Immediately after printing, the toner was sufficiently spread over the entire plate surface. The toner on the non-printing lines was removed using an air knife, heat treated in an open environment at 140°C for 2 minutes, and then passed between rolls coated with Teflon at 120°C at a speed of 4 m/min to fix the toner. When we conducted a printing test using this printing plate, we were able to obtain 150,000 good prints.

Comparative Example 1 The same experiment as in Example 1 was conducted except that the image area was not reinforced with toner. As a result, this comparative printing plate had a printing life of only about 3,000 sheets.

Example 2 95 parts by weight of a styrene-methyl methacrylate-acrylic acid (5:5:1) copolymer was kneaded with 5 parts by weight of copper phthalocyanine using a heated roll to be uniformly dispersed. This was ground with a ball mill and classified with the same classifier as in Example 1. The first transition point of this copolymer was 95°C, and the second transition point was 60°C. The particle size of the classified powder was 1μ to 15μ. This powder was used as a toner.
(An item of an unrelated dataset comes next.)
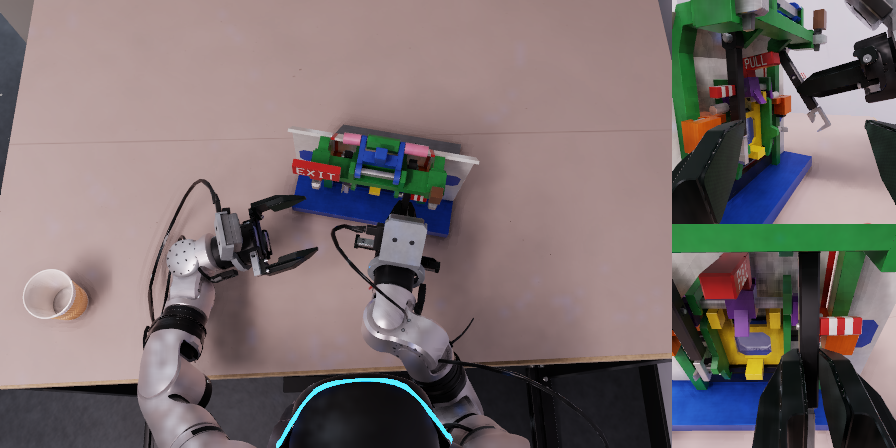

The printing ink is Diatone AK manufactured by Sakata Shokai Co., Ltd.
-Printing was performed from the master plate in the same manner as in Example 1 using SSP.

After printing, the toner was sufficiently spread over the entire plate surface. The toner in the non-image area was removed using an air knife. This was heat-treated in an oven at 200°C for 2 minutes, and then passed between rolls coated with Teflon at 150°C at a speed of 1 m/min to fix the toner. When we conducted a printing test using this printing plate, we were able to obtain 180,000 good prints.
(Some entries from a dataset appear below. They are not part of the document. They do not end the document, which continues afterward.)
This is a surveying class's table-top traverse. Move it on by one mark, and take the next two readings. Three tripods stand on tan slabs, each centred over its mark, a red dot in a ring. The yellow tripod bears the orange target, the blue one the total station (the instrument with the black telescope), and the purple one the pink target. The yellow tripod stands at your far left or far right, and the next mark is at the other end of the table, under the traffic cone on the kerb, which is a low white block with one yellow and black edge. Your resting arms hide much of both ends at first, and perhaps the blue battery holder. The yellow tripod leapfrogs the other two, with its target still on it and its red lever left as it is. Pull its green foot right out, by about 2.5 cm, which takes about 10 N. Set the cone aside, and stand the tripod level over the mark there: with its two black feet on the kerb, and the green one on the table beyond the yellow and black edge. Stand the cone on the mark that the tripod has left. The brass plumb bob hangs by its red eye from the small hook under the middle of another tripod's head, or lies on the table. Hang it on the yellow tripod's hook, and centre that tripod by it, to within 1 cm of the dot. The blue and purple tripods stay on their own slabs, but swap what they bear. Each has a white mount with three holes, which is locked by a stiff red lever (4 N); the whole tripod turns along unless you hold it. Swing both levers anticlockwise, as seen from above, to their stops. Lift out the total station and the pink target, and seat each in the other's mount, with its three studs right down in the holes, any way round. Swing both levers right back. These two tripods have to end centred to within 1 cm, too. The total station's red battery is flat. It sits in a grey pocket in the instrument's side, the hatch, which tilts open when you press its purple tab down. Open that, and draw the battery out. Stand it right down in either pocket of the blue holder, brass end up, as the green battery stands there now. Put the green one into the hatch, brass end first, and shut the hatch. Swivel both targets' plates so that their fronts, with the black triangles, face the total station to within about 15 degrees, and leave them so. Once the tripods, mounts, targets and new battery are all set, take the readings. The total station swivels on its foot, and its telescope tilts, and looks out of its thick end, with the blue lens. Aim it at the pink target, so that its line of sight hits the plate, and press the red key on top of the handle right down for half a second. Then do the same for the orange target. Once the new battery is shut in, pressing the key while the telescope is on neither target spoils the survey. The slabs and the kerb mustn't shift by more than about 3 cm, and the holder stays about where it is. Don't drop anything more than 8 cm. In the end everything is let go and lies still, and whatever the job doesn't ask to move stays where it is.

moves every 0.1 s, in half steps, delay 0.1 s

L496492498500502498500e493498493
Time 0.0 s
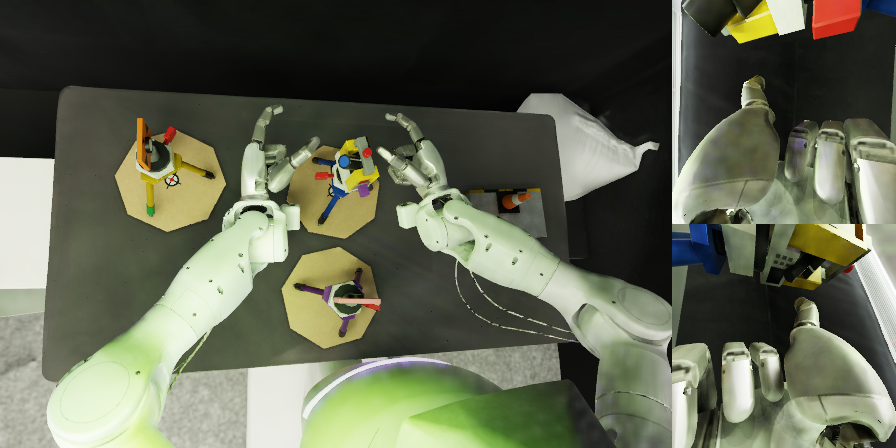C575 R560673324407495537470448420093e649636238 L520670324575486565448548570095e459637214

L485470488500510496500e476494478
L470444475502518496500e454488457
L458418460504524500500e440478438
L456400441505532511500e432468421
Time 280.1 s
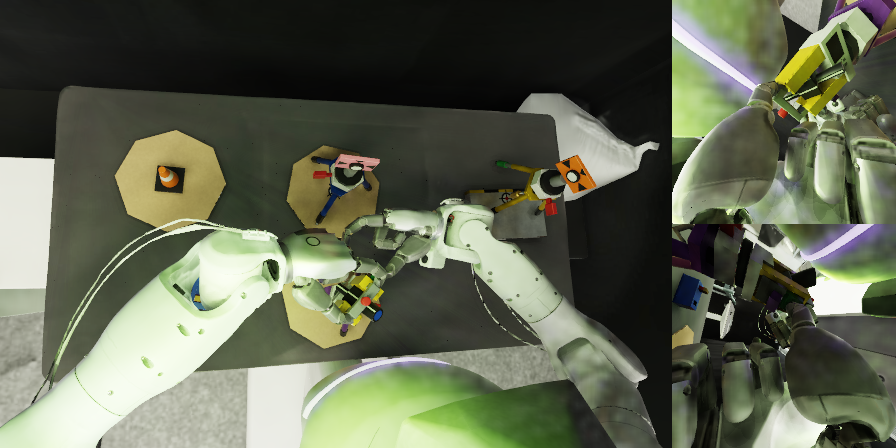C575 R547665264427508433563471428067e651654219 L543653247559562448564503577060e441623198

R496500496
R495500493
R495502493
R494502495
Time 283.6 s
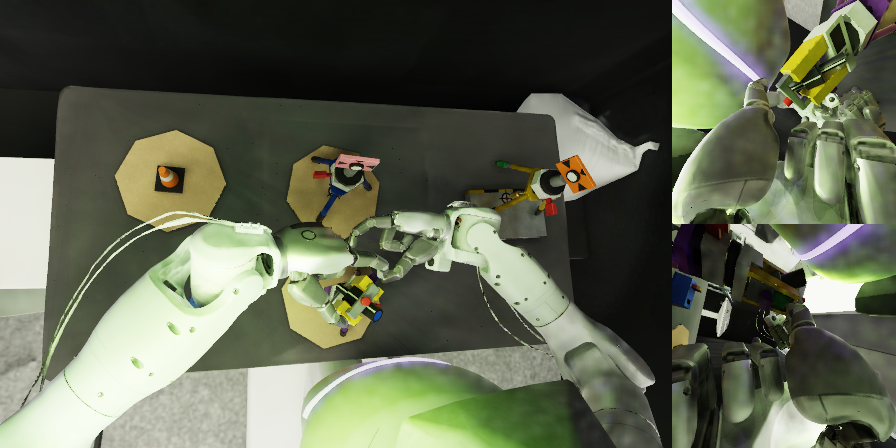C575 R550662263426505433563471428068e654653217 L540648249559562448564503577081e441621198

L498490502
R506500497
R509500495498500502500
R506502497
Comparative Example 2 An experiment similar to Example 2 was conducted except that the image area was not reinforced with toner. As a result, this comparative printing plate had a printing life of only about 3,500 sheets.

Example 3 Styrene-methyl methacrylate-butyl acrylate-acrylic acid (3:1:1:2) copolymer
90 parts by weight and 10 parts by weight of copper phthalocyanine were kneaded using a heated roll to uniformly disperse the mixture. The cooled and solidified dispersion was ground with a ball mill and classified with the classifier of Example 1. The first transition point of this copolymer is 100℃
The second transition point was 60°C. The particle size of the classified powder was 0.5μ to 13μ. This powder was used as a toner.

Printing was carried out from a master plate using the method of Example 1 using Toyo King Ultra 70 manufactured by Toyo Ink Co., Ltd. as the printing ink.

After printing, the toner was sufficiently spread over the entire plate surface. The toner in the non-image area was removed using an air knife. This was heat treated in an oven at 200°C for 3 minutes to obtain a printing plate. A printing test was conducted using this printing plate and 120,000 good prints were obtained.

Claims (1)

[Claims] 1. A method for duplicating a lithographic printing plate, which comprises applying toner to an image area of a printing plate on which an image has been formed by printing, and fixing it with heat.